Much of our work over the last two and a half years has concerned the industrial-scale solar facilities that are proposed on thousands of acres of Clark County’s world-class farmland. While that threat persists and our work on the solar issue continues, I want to take the opportunity to share with you some of our other work.
When we formed Clark Coalition, we did so with the intention of creating a permanent organization– one that would advocate for sound land-use policies that enhance Clark County’s defining qualities; and attract excellent jobs, investments and economic opportunities.
Our advocacy work is based on quality research and education. We believe that objective data, research, and analysis are key to developing appropriate land-use policies. With the facts, our local officials can make well-informed decisions that result in real progress for all of us in Clark County.
Over the last two years, we’ve commissioned a number of research initiatives, including:
- A university study on the economic impact of our local agricultural sector
- A university study on utility-scale solar
- A community survey conducted by a leading market research firm; sent to every residential household in Winchester-Clark County
- A study of under-utilized and vacant land by nationally-renowned firm, Lord Aeck Sargent
- A cost of community services study, conducted by CEDIK – the Community and Economic Development Initiative of Kentucky
Few communities our size have these resources available to inform good land-use policy decisions.
Why do we do all this?
Because we believe Clark County is incredibly special. From our world-class Bluegrass farmland to our historic downtown and vibrant neighborhoods, our community is unique. It deserves to grow in a thoughtful way that results in only the best economic opportunities for our citizens, both today and in the future.
This fall, we’ve been working on a number of issues. The pending closure of the Perdue Grain Elevator on Rockwell Rd. has been a significant concern for grain farmers in Clark County and around the region. This facility generates millions of dollars in economic impact annually and provides over 300 farmers with a market for their harvest. Without it, farmers would have to haul their grain to distant facilities in Jeffersonville, IN and Silver Grove, KY, imposing a substantial logistical and financial burden.
We met with officials from the Kentucky Department of Agriculture and the Kentucky Center for Agriculture and Rural Development to explore both short-term and long-term options, as well as a potential feasibility study for a new lessor or a new facility. Fortunately, anew leaseholder has taken over the facility and operations have resumed, but this is just one example of the type of work Clark Coalition does to promote our signature agricultural industries.
We have also been busy making preparations for the Comprehensive Plan Update which has recently started. This process takes place every five years and it projects and is the basis for how our community grows and develops.
In our continuing efforts to raise awareness of the proposed industrial solar developments in Clark County, we have launched a dedicated webpage– https://www.clarkcoalition.com/solar. This one-stop shop is a useful reference for those that may be unfamiliar with the issue, or would like to get involved.
Please feel free to share this with your friends and neighbors, and look out for more to come in the weeks ahead.
Education & Research
We are excited to share two new studies.
A study by leading urban design firm Lord Aeck Sargent reveals that Winchester-Clark County has over 14,000 acres of under-utilized and/or vacant land within our planning boundary; of which a notable 3,000+ acres is located within the city limits.
We also worked with the University of Kentucky and CEDIK – the Community and Economic Development Initiative of Kentucky – to produce a Cost of Community Services Study.
The Cost of Community Services Study measures the fiscal relationship between revenues and expenditures for different types of land uses.

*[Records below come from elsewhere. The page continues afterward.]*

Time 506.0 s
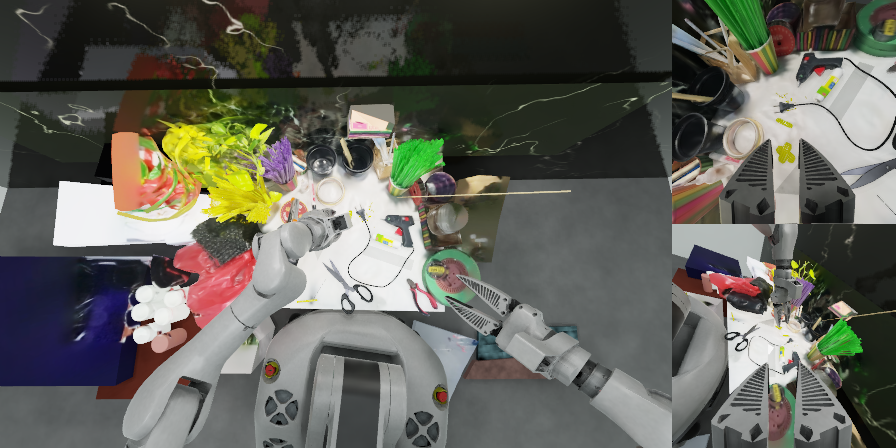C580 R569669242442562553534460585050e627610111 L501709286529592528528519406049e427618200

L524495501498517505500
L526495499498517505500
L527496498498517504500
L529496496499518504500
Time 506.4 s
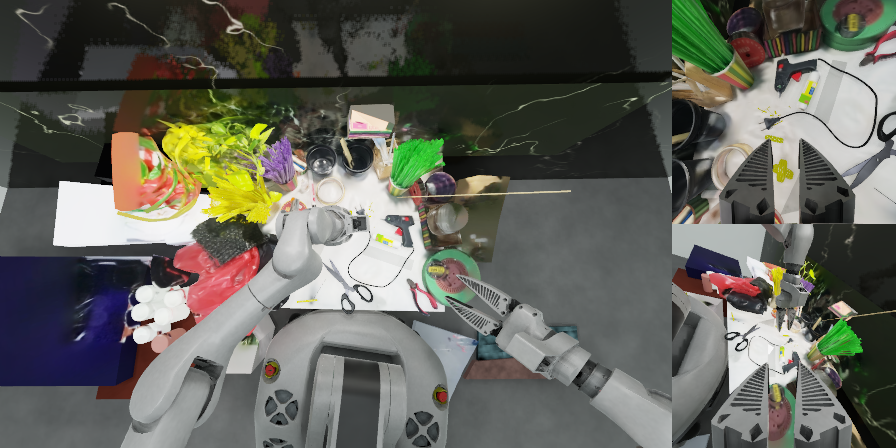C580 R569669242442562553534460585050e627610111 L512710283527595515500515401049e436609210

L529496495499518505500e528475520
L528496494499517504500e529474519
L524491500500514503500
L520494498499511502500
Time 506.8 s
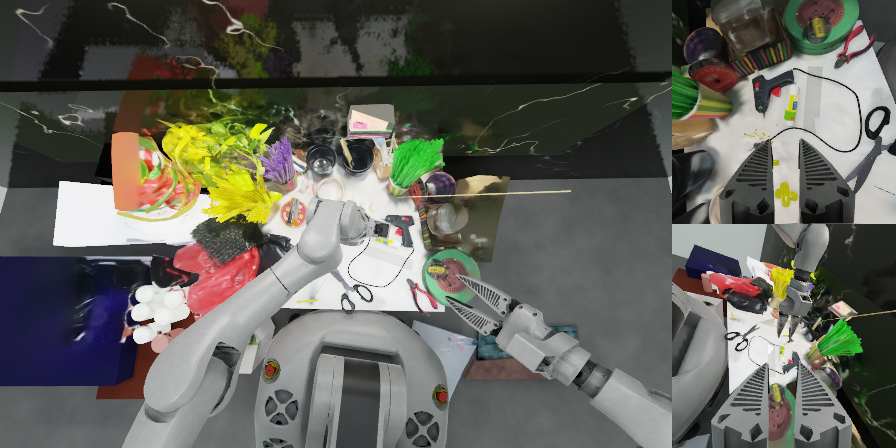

This study shows that residential development costs Clark County taxpayers significantly more than it generates in revenue. For every $1 in revenue generated by residential development, Clark County taxpayers spend $1.28 providing services.
Taken together, these studies illustrate the opportunity for smart growth policies that will protect our world-class farmland, grow our city in a fiscally-responsible manner and enhance the quality of life that our citizens enjoy.
Engaging our fellow citizens and stakeholders is at the heart of our mission. This fall, we have participated in a number of events to share our research and raise awareness of the issues facing Winchester-Clark County.
We’ve taken part in Chamber of Commerce breakfasts, Night Markets on Depot Street and several festivals. Our booth at the Daniel Boone Pioneer Festival over Labor Day Weekend was a particular highlight. We appreciate everyone who visited with us at these events and we extend a huge 'thank you' to all of our volunteers!
The coming weeks and months have much in store for Clark Coalition from the Comprehensive Plan and the state legislative session to the GoodGiving Challenge– which we hope you’ll consider supporting.
Thank you for your interest in the future of Clark County. We are grateful for your support!